Farmers, as an occupational group, have been found to have a lower risk of cancer overall than the general population1. However, an increased risk for some cancers has been reported, including non-Hodgkin lymphoma; myeloma; leukaemia; and cancers of the lip, skin, stomach, prostate and brain1-8.
Farming is a very diverse occupation with many tasks potentially resulting in exposure to carcinogenic agents, such as fuels, engine exhausts, organic solvents, crystalline silica, metals, wood dust and solar radiation2,9,10. Despite this, many studies of farmers concentrate only on pesticide exposure11-13 and little is known about the patterns of exposure to other occupational carcinogens among farmers.
Using an automated rule-based expert assessment method, OccIDEAS14, the present study aimed to investigate which carcinogens Australian farmers are exposed to, the prevalence of exposure, any difference in prevalence among demographic and farm type subgroups, the circumstances or tasks that led to the exposures, and protection measures used to reduce or eliminate exposure.
Data for this study comes from a larger study, the Australian Work Exposures Study (AWES) conducted in 2011–2012, and supplemented with data from the Australian Work Exposures Study-Western Australia (AWES-WA), conducted, using identical methods, in 2013. Full methods have been described in detail elsewhere15. Both studies were cross-sectional telephone surveys that investigated occupational exposure prevalence to 38 known or probable priority carcinogens in the Australian workplace15. The list of priority carcinogens was based on agents that the International Agency for Research on Cancer (IARC) had classified by 2012 as Group 1 (‘carcinogenic to humans’) or 2A (‘probably carcinogenic to humans’)16. The list was then refined to include only those that were used in Australian occupational settings16,17.

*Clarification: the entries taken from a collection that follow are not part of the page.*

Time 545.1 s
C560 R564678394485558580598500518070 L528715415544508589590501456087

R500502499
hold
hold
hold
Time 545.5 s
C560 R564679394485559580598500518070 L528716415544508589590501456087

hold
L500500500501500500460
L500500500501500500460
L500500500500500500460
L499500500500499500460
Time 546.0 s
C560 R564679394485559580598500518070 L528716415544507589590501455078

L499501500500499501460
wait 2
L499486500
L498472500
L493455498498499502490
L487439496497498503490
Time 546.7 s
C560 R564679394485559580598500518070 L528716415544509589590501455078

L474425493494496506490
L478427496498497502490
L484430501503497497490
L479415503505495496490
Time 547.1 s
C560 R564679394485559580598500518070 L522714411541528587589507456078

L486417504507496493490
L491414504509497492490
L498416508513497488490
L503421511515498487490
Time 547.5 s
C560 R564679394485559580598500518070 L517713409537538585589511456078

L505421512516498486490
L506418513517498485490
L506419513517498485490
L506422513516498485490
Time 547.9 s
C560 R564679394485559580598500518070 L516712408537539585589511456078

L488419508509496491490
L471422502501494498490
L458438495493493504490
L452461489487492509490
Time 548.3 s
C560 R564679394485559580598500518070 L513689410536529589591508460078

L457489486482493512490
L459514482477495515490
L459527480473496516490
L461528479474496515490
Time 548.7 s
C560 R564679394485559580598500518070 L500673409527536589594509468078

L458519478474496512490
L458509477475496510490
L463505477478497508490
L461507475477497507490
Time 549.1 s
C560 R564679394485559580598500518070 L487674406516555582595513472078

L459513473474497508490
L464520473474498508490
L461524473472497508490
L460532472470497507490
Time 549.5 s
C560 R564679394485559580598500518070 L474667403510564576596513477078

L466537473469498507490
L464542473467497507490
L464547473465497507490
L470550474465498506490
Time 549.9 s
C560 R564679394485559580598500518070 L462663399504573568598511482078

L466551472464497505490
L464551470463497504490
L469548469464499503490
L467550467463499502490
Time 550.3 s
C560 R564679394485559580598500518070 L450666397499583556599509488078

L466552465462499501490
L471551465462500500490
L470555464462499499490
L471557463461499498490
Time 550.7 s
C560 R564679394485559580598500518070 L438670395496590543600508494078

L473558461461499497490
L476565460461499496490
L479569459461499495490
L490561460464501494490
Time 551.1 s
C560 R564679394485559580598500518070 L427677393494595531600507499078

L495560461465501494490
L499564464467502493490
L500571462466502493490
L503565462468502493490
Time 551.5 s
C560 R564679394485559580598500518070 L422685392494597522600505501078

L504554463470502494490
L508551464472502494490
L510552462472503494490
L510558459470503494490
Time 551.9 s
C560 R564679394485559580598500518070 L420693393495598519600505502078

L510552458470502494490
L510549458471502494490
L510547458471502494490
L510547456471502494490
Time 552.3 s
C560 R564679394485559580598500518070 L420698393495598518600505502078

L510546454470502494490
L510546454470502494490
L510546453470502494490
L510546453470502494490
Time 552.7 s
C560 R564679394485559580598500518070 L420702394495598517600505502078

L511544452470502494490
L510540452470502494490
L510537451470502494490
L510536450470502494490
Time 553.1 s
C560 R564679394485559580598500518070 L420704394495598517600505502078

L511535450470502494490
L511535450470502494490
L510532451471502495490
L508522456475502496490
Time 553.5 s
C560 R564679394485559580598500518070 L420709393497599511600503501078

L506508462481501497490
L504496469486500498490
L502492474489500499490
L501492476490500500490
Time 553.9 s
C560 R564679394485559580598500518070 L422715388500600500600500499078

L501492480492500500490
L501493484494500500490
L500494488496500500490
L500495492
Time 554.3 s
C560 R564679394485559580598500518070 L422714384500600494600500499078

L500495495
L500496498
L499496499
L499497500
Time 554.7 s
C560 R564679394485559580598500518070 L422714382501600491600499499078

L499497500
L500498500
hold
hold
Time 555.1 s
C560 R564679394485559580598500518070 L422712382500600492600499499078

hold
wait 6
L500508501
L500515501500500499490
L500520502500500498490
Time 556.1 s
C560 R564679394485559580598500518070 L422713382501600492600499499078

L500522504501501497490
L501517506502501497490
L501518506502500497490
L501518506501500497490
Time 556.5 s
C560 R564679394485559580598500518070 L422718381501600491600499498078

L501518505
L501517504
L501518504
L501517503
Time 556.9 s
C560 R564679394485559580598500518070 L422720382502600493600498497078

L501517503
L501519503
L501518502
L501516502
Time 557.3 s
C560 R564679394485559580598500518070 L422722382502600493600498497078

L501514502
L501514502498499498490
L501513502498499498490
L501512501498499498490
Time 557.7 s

The AWES sample was randomly drawn from a list of about six million Australian households held by a commercial sampling firm. This list was compiled from various public domain data sources, including telephone directories, and included addresses and telephone numbers (both landline and mobile). The sample was stratified by state and territory to reflect the Australian workforce distribution in 201118. For each household, residents between the ages of 18 and 65 years who were currently employed, had sufficient English speaking ability, and who were not deaf or too ill, were eligible to participate.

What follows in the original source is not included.